しかし、能楽堂の静謐な空間に一歩足を踏み入れると、舞台や鏡板、屋根、客席など、すべてが新鮮で、日常とは違う世界が広がります。最初の演目は舞囃子「高砂」。能楽師や囃子方が舞台に現れ、静けさの中、「高砂や この浦舟に帆をあげて…」と謡が響きます。笛や小鼓、大鼓、太鼓の音色が重なり合い、現実から離れて能の世界に引き込まれていく感覚は、何度体験しても新鮮です。
舞台上の一人ひとりが創り出す緊張感や穏やかな空気の変化は、まさにその場でしか味わえないもの。今回、初めてお能を観た友人に感想を尋ねると、「最初の謡『高砂や この浦舟に帆をあげて』の一声に打たれた」と。声量ではなく、心に響く衝撃だったそうです。そこからは、それぞれが心揺さぶられた場面や感じたことを語り合い、「そういう見方もあるんだね」と共感したり、新たな気づきを得たりできました。仕事を離れ、素直な感情を言葉にできる時間をくれたお能の舞台と友人に、感謝です。
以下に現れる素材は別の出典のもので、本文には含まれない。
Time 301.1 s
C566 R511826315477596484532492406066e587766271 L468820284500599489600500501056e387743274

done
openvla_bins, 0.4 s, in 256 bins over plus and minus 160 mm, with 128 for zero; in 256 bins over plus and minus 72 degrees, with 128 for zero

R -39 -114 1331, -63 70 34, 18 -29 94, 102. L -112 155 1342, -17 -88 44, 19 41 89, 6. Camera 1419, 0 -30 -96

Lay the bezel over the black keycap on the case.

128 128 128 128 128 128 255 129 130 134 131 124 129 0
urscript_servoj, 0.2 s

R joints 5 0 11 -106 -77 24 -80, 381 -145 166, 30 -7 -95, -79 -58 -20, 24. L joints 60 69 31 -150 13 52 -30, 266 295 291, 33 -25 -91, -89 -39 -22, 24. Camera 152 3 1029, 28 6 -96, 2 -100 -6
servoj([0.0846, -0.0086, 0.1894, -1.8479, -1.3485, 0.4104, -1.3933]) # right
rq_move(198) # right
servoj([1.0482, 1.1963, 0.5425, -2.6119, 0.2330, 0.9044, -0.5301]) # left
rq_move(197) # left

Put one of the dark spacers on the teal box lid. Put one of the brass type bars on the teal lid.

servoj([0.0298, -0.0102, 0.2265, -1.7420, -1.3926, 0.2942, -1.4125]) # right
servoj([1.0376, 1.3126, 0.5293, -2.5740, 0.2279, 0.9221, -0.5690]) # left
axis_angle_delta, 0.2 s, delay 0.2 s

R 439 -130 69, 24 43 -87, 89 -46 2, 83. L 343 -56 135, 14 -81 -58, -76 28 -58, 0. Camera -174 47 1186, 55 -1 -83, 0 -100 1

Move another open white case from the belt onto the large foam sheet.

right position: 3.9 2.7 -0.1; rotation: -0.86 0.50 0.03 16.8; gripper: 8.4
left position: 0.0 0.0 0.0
「また一緒に観に行こう」と約束し、新たな楽しみができました。
藤戸 (観世流特製一番本)
仕事にも通じる「心の揺らぎ」
能の舞台で感じた「心の揺らぎ」や「新たな気づき」は、日々の仕事にも通じるものがあります。私たちの業務でも、普段の視点から一歩離れてみることで、新しい発見や発想が生まれます。お客様や仲間と体験や感動を共有し、そこから次の一歩を踏み出す――そんな積み重ねが、より良い仕事やサービスにつながると感じています。